Weight Gain with Glitazone Therapy

Tommy Johnson, Pharm D, CDE

Actos (pioglitazone) and Avandia (rosiglitazone) are the commercially available thiazolidinediones, or for short “glitazones,” for lowering blood glucose levels. These agents are insulin sensitizers that decrease insulin resistance by acting as agonists of the peroxisome proliferator-activated receptors-gamma or PPARgamma. The gamma subtype can be found in vascular smooth muscle, the heart, liver, skeletal muscle and others. By decreasing insulin resistance, a decrease in serum insulin levels, improved endothelial function, decreased vascular inflammation and insulin-mediated vasorelaxation occurs. Insulin resistance also leads to an increased risk of hypertension, cardiac remodeling. With so many beneficial cardiovascular effects, why are these agents contraindicated in patients with New York Heart Association (NYHA) class III and IV heart failure?

                When used for patients with type 2 diabetes in combination with insulin, weight gain due to adipogenesis and fluid retention has been observed. The exact mechanism is unknown. It is estimated that 12% of patients with type 2 diabetes have heart failure. An estimated 5-15% of patients receiving insulin and a glitazone and 2-5% of patients receiving either glitazone as monotherapy have experienced peripheral edema. In patients that already have conditions such as heart failure or renal dysfunction, this may be serious. In an article published in Mayo Clin Proc. 2003;78:1076-1077, the question *Do Thiazolinediones Cause Congestive Heart Failure* was raised. It was found that these agents cause fluid overload, which may cause or worsen heart failure in compromised patients. But these agents also have shown positive effects on cardiac function such as increasing natriuretic peptide production and causing coronary vasodilation.

                Some of the proposed mechanisms for fluid retention and increasing the risk of or worsening of heart failure are interference with renal hemodynamics, which lead to increased sodium and water retention. Fluid retention may cause dilutional anemia due to the fact that glitazones at maximal doses may decrease hemoglobin by 2g/dl.  Increased intravascular volume of 6-7% can be seen possibly through a vascular leak mechanism caused by endothelial mediated vasodilation or increased levels of vascular endothelial growth factors. One general explanation may be that with improved blood glucose control, decreased glycosuria occurs. The fluid retention and edema are dose dependent with more problems with higher doses. In a 52-week study comparing weight gain using either a sulfonylurea (7.5 mg/d) or rosiglitazone (4 mg/d), a mean weight gain of 1.9 kg was observed with both agents. When the rosiglitazone dose was increased to 8 mg/d, a weight gain of 2.9 kg was observed. When 4 and 8 mg of rosiglitazone was added to a mean dose of 70 units/day of insulin, a 4.1 kg and 5.4 kg weight increase was seen. In a prospective, randomized study published in Diabetes Care 2003;25:708-711, as you increase the pioglitazone dose with or without insulin, weight increased. The fluid retention does not respond well to diuretics, but does respond  to lowering the dose or discontinuing the drug. This fluid retention may occur within days of starting therapy, or it may occur months afterward.

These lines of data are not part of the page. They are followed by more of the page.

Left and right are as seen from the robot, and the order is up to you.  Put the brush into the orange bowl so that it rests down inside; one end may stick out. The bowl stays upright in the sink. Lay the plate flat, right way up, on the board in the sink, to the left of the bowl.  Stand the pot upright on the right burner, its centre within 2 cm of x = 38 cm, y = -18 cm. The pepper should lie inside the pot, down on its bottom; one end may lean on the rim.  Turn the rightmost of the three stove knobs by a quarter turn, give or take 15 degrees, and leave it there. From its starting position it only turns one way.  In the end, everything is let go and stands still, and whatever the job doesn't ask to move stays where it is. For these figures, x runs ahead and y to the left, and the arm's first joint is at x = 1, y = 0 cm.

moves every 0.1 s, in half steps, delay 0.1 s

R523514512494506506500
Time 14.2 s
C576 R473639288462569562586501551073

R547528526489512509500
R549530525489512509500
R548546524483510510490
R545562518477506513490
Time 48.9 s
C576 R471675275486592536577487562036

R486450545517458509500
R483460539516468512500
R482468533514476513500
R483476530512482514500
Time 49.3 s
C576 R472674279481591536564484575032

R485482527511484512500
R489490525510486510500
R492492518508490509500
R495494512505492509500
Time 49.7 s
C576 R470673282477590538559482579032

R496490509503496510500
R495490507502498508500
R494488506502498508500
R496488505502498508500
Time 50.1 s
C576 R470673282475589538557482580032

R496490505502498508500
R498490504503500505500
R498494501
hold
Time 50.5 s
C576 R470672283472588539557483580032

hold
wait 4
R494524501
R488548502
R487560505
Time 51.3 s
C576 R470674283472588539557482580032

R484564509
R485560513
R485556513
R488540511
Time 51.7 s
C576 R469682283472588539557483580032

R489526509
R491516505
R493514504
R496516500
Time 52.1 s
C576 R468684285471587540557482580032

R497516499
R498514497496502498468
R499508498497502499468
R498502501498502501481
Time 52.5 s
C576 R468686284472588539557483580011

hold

                In two articles, one in Diabetes Care 1999;22:288-293 and the other in Diabetes Res Clin Pract. 2001;181-190, the association of an increase in subcutaneous fat and a decrease in visceral fat are explored. In these articles, a shift in fat distribution and a decrease in leptin levels and increase in appetite are discussed as possible causes of weight gain when troglitazone, which has been removed from the market, was used.

                In summary, it is known that the glitazones as a class, can cause fluid retention and weight gain. The amount of weight gain is dose dependent and increases in cardiac-compromised patients. The decision to use the agents in patients with ischemic cardiomyopathy of NYHA class III or IV heart failure should be used with caution. In patients that have not previously been diagnosed with these conditions, a safe way to utilize these agents, since they have shown beneficial cardiovascular effects is to start with low doses and have the patient monitor for sudden increases in weight, shortness of breath or edema. If these signs and symptoms are noticed, the dosage should be decreased or stopped. At each visit with a diabetes educator or the clinic, evaluation of adverse effects in patients taking these agents, especially when combined with insulin, should be performed.

Tommy Johnson is an Assistant Professor of Pharmacy at the University of Georgia.